Joe knows that he needs to modify and optimize his submissions to run jobs that create more permutations and that DAGMan might help him automate all these steps. He's never used DAGMan, so he's asking you to help him organize all the steps into an optimized DAG workflow.

View Joe's files¶

(but don't do anything with them until the next exercise, where you'll plan necessary developments of a workflow for Joe.)

Log in to learn.chtc.wisc.edu and move to a desired location in your home directory. Enter the following commands to download and decompress/untar Joe’s job ingredients:

username@learn $ wget http://proxy.chtc.wisc.edu/SQUID/osgschool18/WorkflowExercise.tar.gz
username@learn $ tar -xzf WorkflowExercise.tar.gz

You can now navigate into the WorkflowExercise directory to view the full ingredients for Joe’s Computing work. Review all of these files based upon the information below and refer back to it as you proceed through the remaining exercises (1.2, 2.1, 2.2). (If you've been drawing a diagram of Joe's work so far, feel free to annotate with some of this information.)

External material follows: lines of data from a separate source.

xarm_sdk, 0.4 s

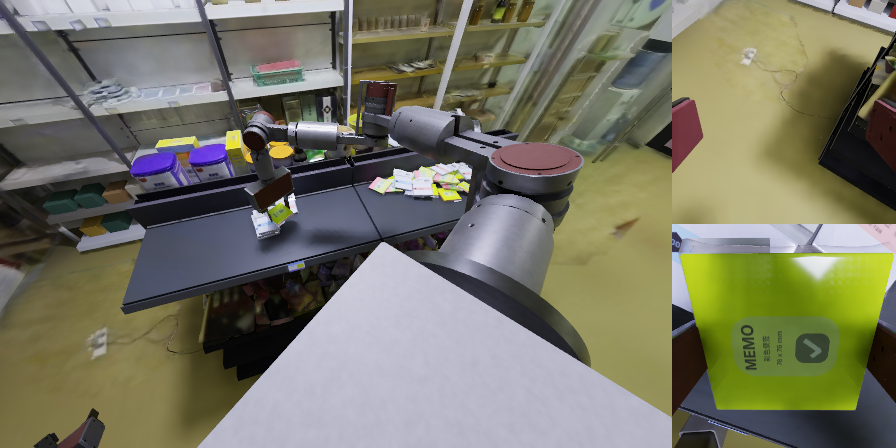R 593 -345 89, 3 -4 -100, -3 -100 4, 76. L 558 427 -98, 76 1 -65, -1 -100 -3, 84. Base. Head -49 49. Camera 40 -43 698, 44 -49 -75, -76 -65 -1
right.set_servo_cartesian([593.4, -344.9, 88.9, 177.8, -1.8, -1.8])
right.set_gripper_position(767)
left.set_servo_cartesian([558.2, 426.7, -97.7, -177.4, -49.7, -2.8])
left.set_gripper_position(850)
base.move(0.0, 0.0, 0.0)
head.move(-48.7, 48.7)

Based upon Joe’s description and submit files you determine the following details for analyzing trait 1:

Permutation Step¶

The command the job should run: ./runR.pl 1_$(Process) run_perm.R 1 $(Process) 10000

The submit file for the permutation jobs is permutation1.submit, including the following:

executable = runR.pl
arguments = 1_$(Process) run_perm.R 1 $(Process) 10000
transfer_input_files = run_perm.R, input.csv, RLIBS.tar.gz

The arguments mean the following:

1_$(Process), used by runR.pl to name its log file
run_perm.R, which R script we want to run
1, trait column in input.csv
$(Process), used by run_perm.R for naming the permutation output
10000, indicates that 10,000 permutations should be done for each individual job process. If we use this submit file to create multiple jobs, each of them will create 10,000 permutations.

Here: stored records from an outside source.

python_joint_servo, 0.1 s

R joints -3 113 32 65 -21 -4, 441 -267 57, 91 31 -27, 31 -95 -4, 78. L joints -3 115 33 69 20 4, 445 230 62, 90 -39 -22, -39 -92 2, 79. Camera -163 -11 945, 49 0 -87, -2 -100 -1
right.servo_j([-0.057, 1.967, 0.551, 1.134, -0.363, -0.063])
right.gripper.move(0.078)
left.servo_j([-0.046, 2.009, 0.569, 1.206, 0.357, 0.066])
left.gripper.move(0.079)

As output, this job will create:

a series of .log and .out files, named from the first argument (1_$(Process)). This looks like: runR.1_0.out, runR.1_0.log, runR.1_0.err
the actual output file, named using the 1 and $(Process) arguments, like so: perm_part.1_0.Rdat

Combine Permutation Output¶

tarit.sh is run after the trait's permutation step with the column number as an argument to compress perm_part.1_0.Rdat (or potentially multiple such files named according to perm_part.1_*.Rdat, see above) for the QTL step.

Sample execution:

username@host $ ./tarit.sh 1

where 1 is the trait column number.

QTL Mapping Step¶

The command the job should run: ./runR.pl qtl_1 qtl.R 1

The submit file for the permutation jobs is qtl1.submit, containing the following:

executable = runR.pl
arguments qtl_1 qtl.R 1
transfer_input_files = qtl.R, input.csv, RLIBS.tar.gz, perm_combined_1.tar.gz

Note that perm_combined_1.tar.gz was created by tarit.sh.

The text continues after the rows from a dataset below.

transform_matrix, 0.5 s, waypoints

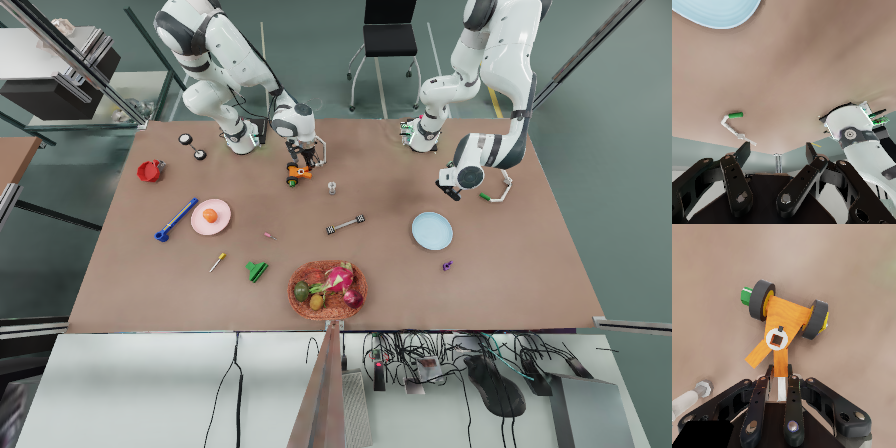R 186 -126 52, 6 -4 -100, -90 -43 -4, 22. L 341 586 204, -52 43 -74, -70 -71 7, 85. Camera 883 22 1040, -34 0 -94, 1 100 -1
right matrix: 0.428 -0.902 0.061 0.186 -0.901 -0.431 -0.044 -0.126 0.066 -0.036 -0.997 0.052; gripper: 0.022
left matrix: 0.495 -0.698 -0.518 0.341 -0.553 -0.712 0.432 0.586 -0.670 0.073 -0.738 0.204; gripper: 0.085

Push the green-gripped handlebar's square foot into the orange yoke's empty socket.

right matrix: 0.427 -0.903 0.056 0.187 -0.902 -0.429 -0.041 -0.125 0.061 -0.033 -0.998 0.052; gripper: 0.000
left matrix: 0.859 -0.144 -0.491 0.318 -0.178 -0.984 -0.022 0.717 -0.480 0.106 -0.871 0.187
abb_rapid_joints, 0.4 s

The arguments mean the following:

qtl_1: used by runR.pl to name its log / output / error files
qtl.R: which R script we want to run
1: trait column in input.csv, will also be used to name the output files

As output, this job will create:

a series of .log and .out files, named from the first argument (qtl_1).
several output files named for the trait argument 1: perm_combined_1.Rdat, perm_summary_1.txt, sim_geno_results_1.Rdat, qtl_1.Rdat, refined_qtl_summary_1.txt, refined qtl_1.Rdat, and fit_qtl_results_1.Rdat

Combine All Output¶

results_1.tar.gz is made by running taritall.sh with the column number as an argument after the QTL step for that trait finishes, where "1" reflects the trait column number in the output above.

Sample execution:

username@host $ ./taritall.sh 1

where 1 is the trait column number.

Other Files¶

The other files in the workflow directory (permutation2.submit/qtl2.submit and permutation3.submit/qtl3.submit) are used to submit the permutation and qtl jobs for traits 2 and 3, respectively.